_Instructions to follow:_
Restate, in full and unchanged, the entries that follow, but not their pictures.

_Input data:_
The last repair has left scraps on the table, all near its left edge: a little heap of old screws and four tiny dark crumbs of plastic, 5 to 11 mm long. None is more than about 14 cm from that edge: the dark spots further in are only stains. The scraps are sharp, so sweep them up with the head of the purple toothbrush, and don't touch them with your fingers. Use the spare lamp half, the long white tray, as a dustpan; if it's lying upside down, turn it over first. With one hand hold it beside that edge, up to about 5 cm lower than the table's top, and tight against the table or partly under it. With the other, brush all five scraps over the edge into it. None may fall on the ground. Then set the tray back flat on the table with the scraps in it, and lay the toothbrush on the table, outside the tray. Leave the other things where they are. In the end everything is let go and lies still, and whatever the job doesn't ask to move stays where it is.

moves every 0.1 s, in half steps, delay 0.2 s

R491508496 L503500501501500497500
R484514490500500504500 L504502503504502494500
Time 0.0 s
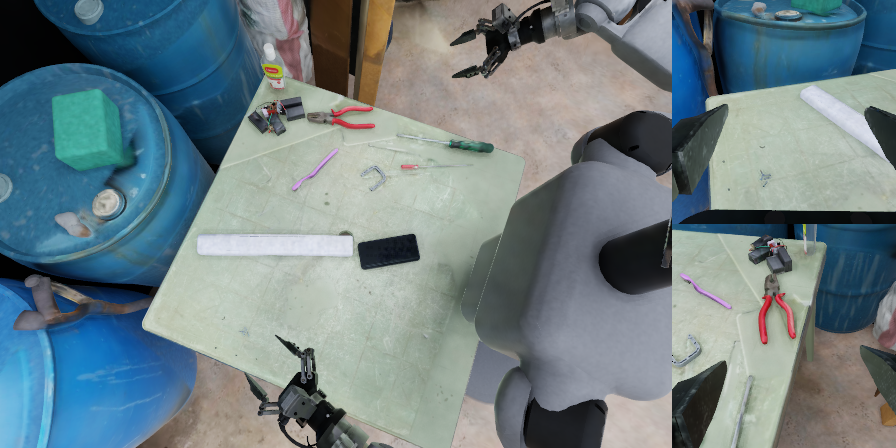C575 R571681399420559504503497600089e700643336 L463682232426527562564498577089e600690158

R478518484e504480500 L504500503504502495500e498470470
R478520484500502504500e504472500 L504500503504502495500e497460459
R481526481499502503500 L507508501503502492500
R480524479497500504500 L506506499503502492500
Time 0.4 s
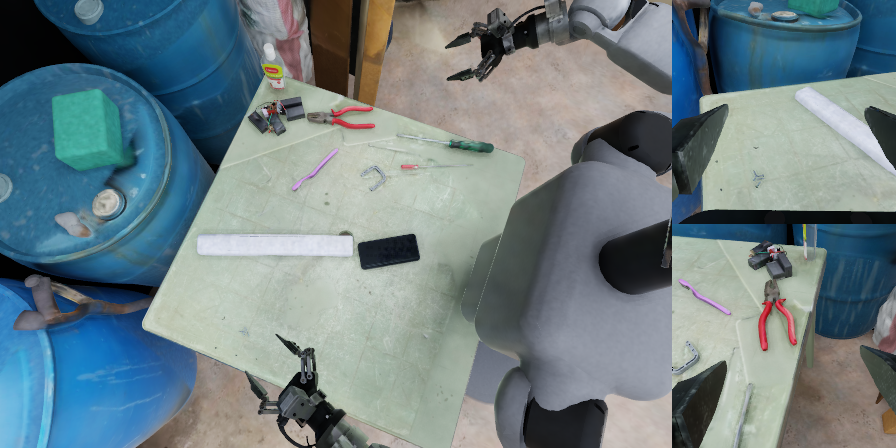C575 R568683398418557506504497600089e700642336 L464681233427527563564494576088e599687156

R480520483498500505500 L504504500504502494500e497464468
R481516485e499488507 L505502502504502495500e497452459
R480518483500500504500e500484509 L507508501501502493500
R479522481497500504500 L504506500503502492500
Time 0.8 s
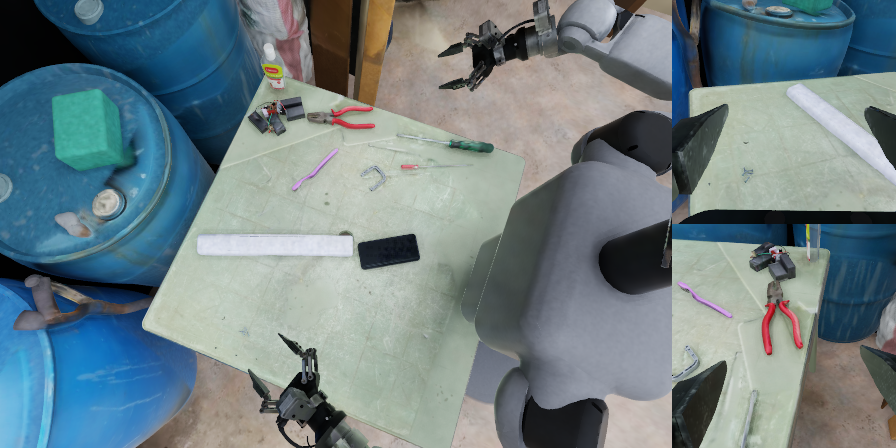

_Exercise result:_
The last repair has left scraps on the table, all near its left edge: a little heap of old screws and four tiny dark crumbs of plastic, 5 to 11 mm long. None is more than about 14 cm from that edge: the dark spots further in are only stains. The scraps are sharp, so sweep them up with the head of the purple toothbrush, and don't touch them with your fingers. Use the spare lamp half, the long white tray, as a dustpan; if it's lying upside down, turn it over first. With one hand hold it beside that edge, up to about 5 cm lower than the table's top, and tight against the table or partly under it. With the other, brush all five scraps over the edge into it. None may fall on the ground. Then set the tray back flat on the table with the scraps in it, and lay the toothbrush on the table, outside the tray. Leave the other things where they are. In the end everything is let go and lies still, and whatever the job doesn't ask to move stays where it is.

moves every 0.1 s, in half steps, delay 0.2 s

R491508496 L503500501501500497500
R484514490500500504500 L504502503504502494500
Time 0.0 s
C575 R571681399420559504503497600089e700643336 L463682232426527562564498577089e600690158

R478518484e504480500 L504500503504502495500e498470470
R478520484500502504500e504472500 L504500503504502495500e497460459
R481526481499502503500 L507508501503502492500
R480524479497500504500 L506506499503502492500
Time 0.4 s
C575 R568683398418557506504497600089e700642336 L464681233427527563564494576088e599687156

R480520483498500505500 L504504500504502494500e497464468
R481516485e499488507 L505502502504502495500e497452459
R480518483500500504500e500484509 L507508501501502493500
R479522481497500504500 L504506500503502492500
Time 0.8 s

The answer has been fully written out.